For many Americans, the recession means putting dreams on hold: it's tougher to scrape together a house down payment, find a new job, pay off debt, and retire in this economic climate. Some baby boomers are even deferring their retirement indefinitely and may work considerably longer than they originally planned. Still, there are things you can do now that will help you avoid that fate, such as downsizing your retirement expenses. Here are 10 frugal ideas to get you started:
1. Delay retirement withdrawals this year. Seniors over age 70½ are not required to take distributions from their 401(k)'s, IRAs, and 403(b)'s this year. The Worker, Retiree, and Employer Recovery Act, signed by President Bush in Dec. 2008, temporarily suspends the penalty for failing to take a withdrawal for 2009. “For our clients who don’t need the money, in most cases, we have recommended that they stop taking money out of their IRA because it saves them [money on] current taxes,” says Frank Jaffe, a certified financial planner for Access Wealth Planning in Roseland, N.J. “At least for this one year, they are letting their accounts hopefully grow tax-deferred as opposed to shrink tax-deferred. “
2. Remember to take future distributions. After 2009, however, it's imperative that those over age 70½ take a required minimum distribution from their retirement accounts each year. The required amount is calculated by dividing the prior year’s December 31st account balance by your life expectancy as determined by the Internal Revenue Service. If you don’t take the withdrawal, you'll have to pay an excise tax penalty of 50 percent of the amount you should have withdrawn, plus regular income tax on that amount. So if you were required to withdraw $3,000, but didn’t, the IRS claims $1,875: $1,500 for failing to take the required withdrawal, and $375 for income tax on the amount (assuming you are in the 25 percent tax bracket).
3. Sign up for Medicare on time. At age 65, you finally become eligible for government health insurance. But if you don’t sign up right away, prices skyrocket. You have a seven-month window around your 65th birthday to fill out the paperwork, which extends from three months before age 65 to three months after. After that enrollment period ends, your premium will increase 10 percent for each 12-month period you could have enrolled in Medicare Part B but didn’t. If you’re still working after age 65, different rules apply. If you’re enrolled in a group health plan from your current employer (or your spouse’s current employer), you can enroll in Medicare while you're still working or you get an eight-month period to sign up once your health coverage or employment ends. It’s also worth shopping around for the best-priced Medicare Part D prescription drug plan for any medications you need.

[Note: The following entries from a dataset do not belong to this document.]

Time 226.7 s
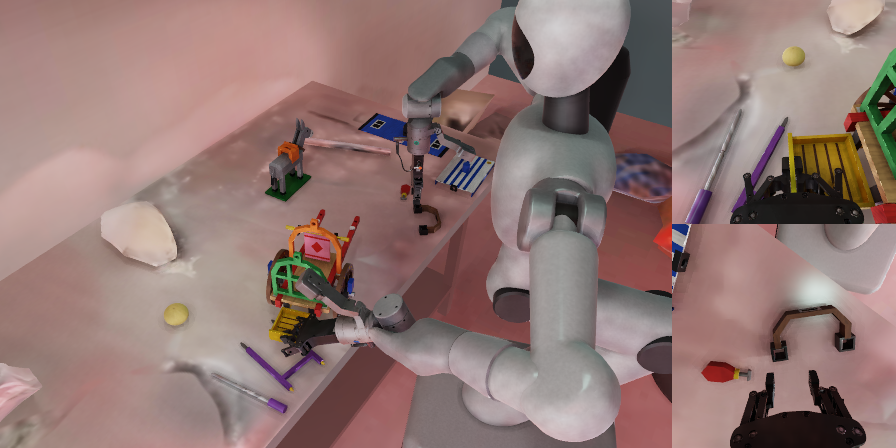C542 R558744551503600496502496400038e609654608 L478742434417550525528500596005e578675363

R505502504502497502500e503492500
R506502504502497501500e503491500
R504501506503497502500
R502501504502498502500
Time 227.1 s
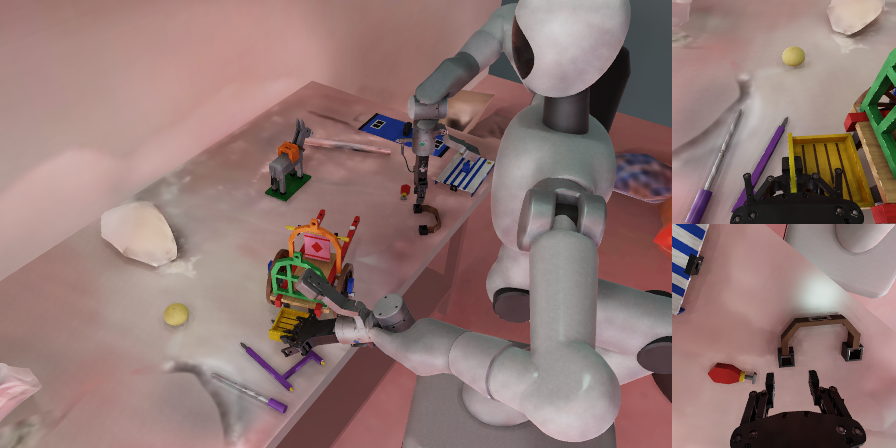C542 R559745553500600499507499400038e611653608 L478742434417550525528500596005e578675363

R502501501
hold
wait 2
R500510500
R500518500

4. Delay claiming Social Security. You can claim Social Security benefits beginning at age 62, but that doesn’t mean you should sign up right away. For many people, it pays to wait. Payouts are permanently reduced if you sign up before your full retirement age, which is age 66 for baby boomers born between 1943 and 1954. If you would have been eligible for $1,000 a month at age 66, you'll get just $750 monthly at age 62 (25 percent less). If you put off claiming up until age 70, you'll get even bigger payouts ($1,320 monthly in this case). Plus, a higher initial check amount will also boost the dollar value of your annual cost-of-living increase. One caveat: If you have a health problem or otherwise have reason to believe you won’t live a long life, then you should sign up as soon as possible.

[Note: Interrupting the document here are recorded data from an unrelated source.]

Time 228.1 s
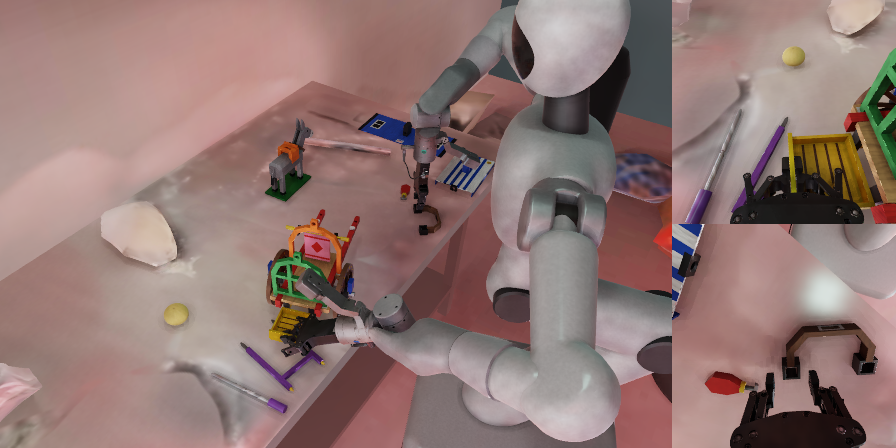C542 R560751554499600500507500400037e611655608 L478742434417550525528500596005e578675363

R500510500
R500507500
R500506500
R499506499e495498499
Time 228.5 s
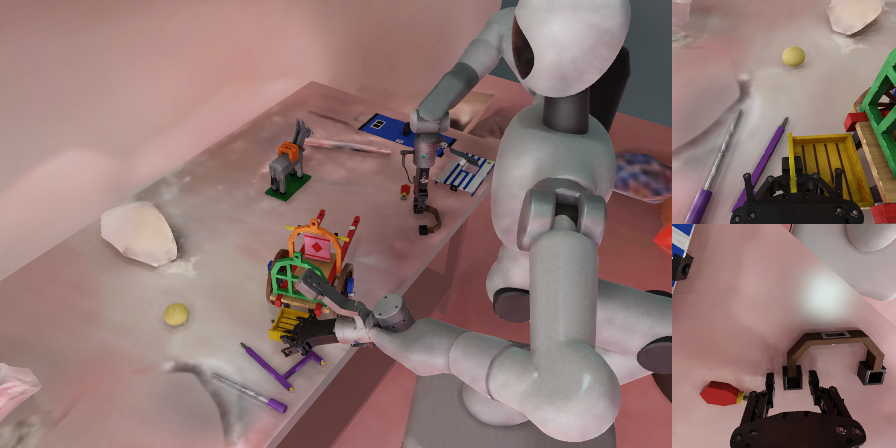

5. Spend taxable accounts first. It’s generally better to spend money that you have now and pay taxes on that first. The idea is to continue to defer taxes on your retirement accounts for as long as possible. “It clearly makes sense to take advantage of low capital gains tax rates and low taxes on dividends,” says Adam Bold, founder and chief investment officer of The Mutual Fund Store and author of The Bold Truth About Investing: Ten Commandments for Building Personal Wealth. "It is likely that there will be higher tax rates in future years."